When No. 91 is back on their practice field balance will be restored to their defensive force.

Eddie Goldman's opt out proved a huge change in personnel the Bears couldn't cope with in 2020. Take the Pro Bowl alternate nose tackle out of the lineup, Akiem Hicks' right-hand man, and they were trying to scramble for a nose tackle by converting players at other positions or picking up leftover players from elsewhere, like John Jenkins.

There was no preseason, no real way to integrate these changes into the way their defensive front played. It's a position where physicality is everything and they had no real physical practice until the first game at Detroit.
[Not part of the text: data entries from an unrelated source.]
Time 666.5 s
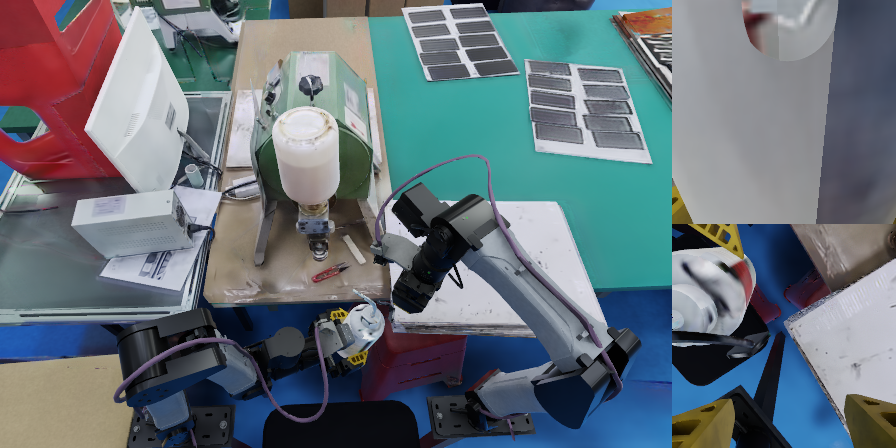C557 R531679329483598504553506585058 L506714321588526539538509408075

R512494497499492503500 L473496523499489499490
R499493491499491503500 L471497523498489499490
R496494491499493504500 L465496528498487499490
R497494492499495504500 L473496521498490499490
It showed immediately as their two inside linebackers weren't physically ready to handle runs coming their way without a nose tackle in front of them capable of eating up blocks and even pushing the line of scrimmage backward.

The Bears allowed 110 yards on the ground in games without Akiem Hicks but with Goldman in 2019. They allowed 109 yards a game on the ground in games they had Hicks but not Goldman last season. When they had both on the field in 2018 and 2019 for 20 games, they allowed 79 yards rushing a game.

Goldman returns, and the Bears run defense looks quite a bit different. Those second-and-5s now became second-and-8s for opposing offenses. The third-and-2s are third-and-6s. There are more three-and-outs, fewer long drives.

The pass defense becomes better for facing more manageable situations thanks to their run defense.

Coaching is a major unmeasurable factor in all of this. Sean Desai is defensive coordinator and not Fangio or Pagano.

Another is age, at least in Hicks' case. He's going to be 32 during next season. It's still young enough to have an impact up front and the Bears would have Roquan Smith playing at a higher level behind both Hicks and Goldman at a higher level than in 2018-2020.

When the season ended, GM Ryan Pace started running through the list of injured or missing players from the defense not on the field to play the Saints.

"Starting with Eddie Goldman, Roy Robertson-Harris, Buster Skrine, Jaylon Johnson, not having Roquan at the end, as good as he was playing and just the leader he is and captain he is on the field, that was significant," Pace said. "And then we had Khalil (Mack) playing through an injury (shoulder). So those are all factors with the defense and that's going to be an important offseason discussion."

The return of Goldman, and then return of others are actually the first steps in refortifying the Bears defense and one important enough to bolster all other aspects of play.